Let’s see a few examples:

real x0;                // x0 is inited to zero with minimum precision.

real x1{42};            // x1 is inited to 42, the precision is set to
                        // the bit width of the 'int' type
                        // (typically 32).

real x2{42, 128};       // x2 is inited to 42, the precision is set
                        // explicitly to 128 bits.

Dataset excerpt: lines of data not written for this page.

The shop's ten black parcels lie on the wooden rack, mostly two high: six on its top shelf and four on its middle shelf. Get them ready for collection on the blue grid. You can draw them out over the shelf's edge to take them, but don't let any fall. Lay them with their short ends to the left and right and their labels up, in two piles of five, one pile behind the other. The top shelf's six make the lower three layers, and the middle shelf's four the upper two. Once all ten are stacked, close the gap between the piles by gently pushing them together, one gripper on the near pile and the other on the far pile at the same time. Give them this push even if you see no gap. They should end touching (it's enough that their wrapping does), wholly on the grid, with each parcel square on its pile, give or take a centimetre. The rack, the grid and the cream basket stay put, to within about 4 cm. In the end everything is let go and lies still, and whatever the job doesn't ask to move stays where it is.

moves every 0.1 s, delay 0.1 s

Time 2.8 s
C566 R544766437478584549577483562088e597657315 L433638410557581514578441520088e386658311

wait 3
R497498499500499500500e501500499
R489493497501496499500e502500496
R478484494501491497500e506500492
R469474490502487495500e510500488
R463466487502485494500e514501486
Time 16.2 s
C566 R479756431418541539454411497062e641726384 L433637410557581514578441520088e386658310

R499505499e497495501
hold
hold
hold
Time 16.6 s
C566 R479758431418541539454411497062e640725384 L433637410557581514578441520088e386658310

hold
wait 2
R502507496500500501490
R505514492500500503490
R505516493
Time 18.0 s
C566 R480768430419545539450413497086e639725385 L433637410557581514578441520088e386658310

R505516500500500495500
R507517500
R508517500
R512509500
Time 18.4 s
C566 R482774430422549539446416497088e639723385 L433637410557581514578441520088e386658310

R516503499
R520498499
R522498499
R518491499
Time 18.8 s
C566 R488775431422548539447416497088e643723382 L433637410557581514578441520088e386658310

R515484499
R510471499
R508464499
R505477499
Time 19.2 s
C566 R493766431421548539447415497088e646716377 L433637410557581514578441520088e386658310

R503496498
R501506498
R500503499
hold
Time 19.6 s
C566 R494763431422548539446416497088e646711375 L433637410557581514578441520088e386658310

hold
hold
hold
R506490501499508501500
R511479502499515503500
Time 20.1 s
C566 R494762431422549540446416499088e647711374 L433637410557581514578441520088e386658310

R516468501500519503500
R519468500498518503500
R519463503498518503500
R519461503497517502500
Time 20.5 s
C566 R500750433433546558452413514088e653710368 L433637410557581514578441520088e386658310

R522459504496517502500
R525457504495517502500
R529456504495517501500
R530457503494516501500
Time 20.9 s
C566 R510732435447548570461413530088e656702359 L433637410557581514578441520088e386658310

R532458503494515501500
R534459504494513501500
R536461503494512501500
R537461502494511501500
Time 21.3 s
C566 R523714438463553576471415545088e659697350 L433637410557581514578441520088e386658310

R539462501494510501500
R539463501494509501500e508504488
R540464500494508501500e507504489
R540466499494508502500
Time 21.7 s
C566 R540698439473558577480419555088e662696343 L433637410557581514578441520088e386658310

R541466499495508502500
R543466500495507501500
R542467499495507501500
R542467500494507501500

real x3{1 / 3_q1};      // x3 is inited from the rational value
                        // '1/3'. The precision is set to the sum
                        // of the bit widths of numerator and
                        // denominator (which will total 128 bits
                        // on most platforms). Because '1/3'
                        // cannot be represented exactly in a binary
                        // floating-point format, x3 will contain
                        // the 128-bit approximation of '1/3'.

real x4{1 / 3_q1, 256}; // x4 is inited to the 256-bit
                        // approximation of the rational
                        // value '1/3'.

real x5{x4};            // x5 is an exact copy (i.e., both
                        // value and precision) of x4.

x5 = x2;                // x5 is now an exact copy of x2.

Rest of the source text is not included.